“Hasud kenapa menghabiskan amal? Sebab itu merupakan bentuk protes sama Allah” (Abi Ihya).
Hasud/Hasad adalah satu sikap yang biasanya muncul dari seseorang yang tidak ridlo dengan ketentuan Allah subhanahu wata’ala. Jika saja seseorang qona’ah, nriman dengan pemberian-Nya, ridlo dengan ketentuan-Nya bisa dipastikan ia ridak akan iri terhadap nikmat yang dimiliki oleh orang lain.
Biasanya semakin seseorang mendapat banyak kenikmatan dari Allah, semakin banyak pula ia menemukan orang yang iri dengannya, dan semakin kecil kenikmatan seseorang dapatkan semakin kecil pula jumlah orang yang iri dengannya.
Secara umum, biasanya hasud terjadi dalam satu wilayah yang sama, biasanya seorang penjual bakso iri tidak lain dengan penjual bakso juga, seorang pedagang sayur hasud dengan sama-sama pedagang sayur, bahkan pada tingkat seorang kyai dengki juga kepada kyai yang lain.
Hasad adalah satu perbuatan maksiat kepada Allah yang dilakukan pertama kali oleh Iblis kepada Nabi Adam, dan lalu oleh Qobil kepada Habil. Dan melalui sikap ini, seseorang bisa mengalami gelap mata sehingga melakukan apapun agar kenikmatan yang dimiliki oleh pihak lain itu lenyap tak bersisa. Sehingga jangan heran jika kemudian pendengki itu sampai berani mengambil jalan gaib untuk menghancurkan pihak yang tidak ia sukai itu.
Ada satu tips yang disarankan Nabi dikala kita mendapatkan nikmat, yakni dengan serapat mungkin menutupinya, tidak perlu kemudian nikmat itu dikoar-koarkan karena sejatinya pasti akan ada pihak yang tidak terima dengan itu semua dan lalu melancarkan kedengkian kepada kita.
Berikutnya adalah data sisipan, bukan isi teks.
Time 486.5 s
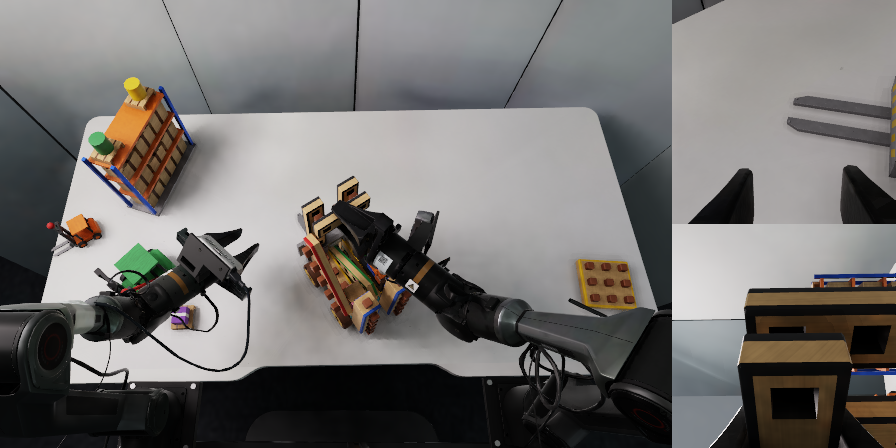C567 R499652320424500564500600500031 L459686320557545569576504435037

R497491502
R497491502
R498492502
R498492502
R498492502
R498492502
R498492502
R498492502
Tutupi serapat mungkin maka kita akan selamat.
Benar saja jika hasad sampai menghancurkan amal kebaikan, karena sikap itu adalah simbol ketidakterimaan seorang manusia terhadap ketentuan Allah, secara tidak langsung seorang yang hasad berarti telah melancarkan sebentuk protes terhadap Allah.
Terkait rizqi, sebenarnya kita tidak lagi perlu hasad menghasad, sebab Allahlah penjamin rizqi seluruh makhluqnya, tinggal bagaimana kita berusaha menjemput rizqi itu dengan melakukan berbagai amal positif. Rizqi sudah ada jatahnya masing-masing, ini bisa dibuktikan dengan semisal berjualan satu produk yang sama persis dengan harga yang sama, dilokasi yang bersebelahan, maka kita bisa melihat bagaimana Allah ta’ala membagi rizqi kepada dua pihak tadi dengan jumlah yang kemungkinan besar tidak sama.
Hasad bukan tentang seberapa dalam dan luar biasa tingkat keilmuan dan kealiman seseorang, meski kyai jika tidak waspada terhadap satu hal ini, bisa saja kemudian setan masuk menggoda membisikkan kedengkian terhadap pihak lain, maka alangkah baiknya jika kita kuatkan doa istiadzah kita dari dampak negatif sikap ini dengan memperbanyak membaca surat al-Falaq.
Wallahu a’lam.
Shabieq Imron Al Himam, alumni Ma’had Nurul Haromain Pujon. Saat ini meneruskan studi di Univ. Al-Azhar Kairo Mesir.